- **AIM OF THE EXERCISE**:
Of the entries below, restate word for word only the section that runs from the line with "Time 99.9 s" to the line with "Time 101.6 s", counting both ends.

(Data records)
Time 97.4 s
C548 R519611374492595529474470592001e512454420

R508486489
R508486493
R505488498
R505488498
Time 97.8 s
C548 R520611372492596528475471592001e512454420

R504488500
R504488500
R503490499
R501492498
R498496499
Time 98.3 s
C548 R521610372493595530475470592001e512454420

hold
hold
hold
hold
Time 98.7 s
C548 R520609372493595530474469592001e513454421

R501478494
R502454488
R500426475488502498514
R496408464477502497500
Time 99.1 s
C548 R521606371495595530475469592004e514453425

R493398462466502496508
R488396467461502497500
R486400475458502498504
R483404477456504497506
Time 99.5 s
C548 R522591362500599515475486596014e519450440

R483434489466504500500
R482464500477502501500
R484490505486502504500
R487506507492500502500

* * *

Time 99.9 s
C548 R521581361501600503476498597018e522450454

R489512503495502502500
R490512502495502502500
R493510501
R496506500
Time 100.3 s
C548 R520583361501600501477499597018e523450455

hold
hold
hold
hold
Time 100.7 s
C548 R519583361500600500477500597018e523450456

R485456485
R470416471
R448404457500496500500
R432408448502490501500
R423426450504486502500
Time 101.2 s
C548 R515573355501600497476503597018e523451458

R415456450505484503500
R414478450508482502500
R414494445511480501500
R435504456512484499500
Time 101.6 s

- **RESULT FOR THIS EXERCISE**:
Time 99.9 s
C548 R521581361501600503476498597018e522450454

R489512503495502502500
R490512502495502502500
R493510501
R496506500
Time 100.3 s
C548 R520583361501600501477499597018e523450455

hold
hold
hold
hold
Time 100.7 s
C548 R519583361500600500477500597018e523450456

R485456485
R470416471
R448404457500496500500
R432408448502490501500
R423426450504486502500
Time 101.2 s
C548 R515573355501600497476503597018e523451458

R415456450505484503500
R414478450508482502500
R414494445511480501500
R435504456512484499500
Time 101.6 s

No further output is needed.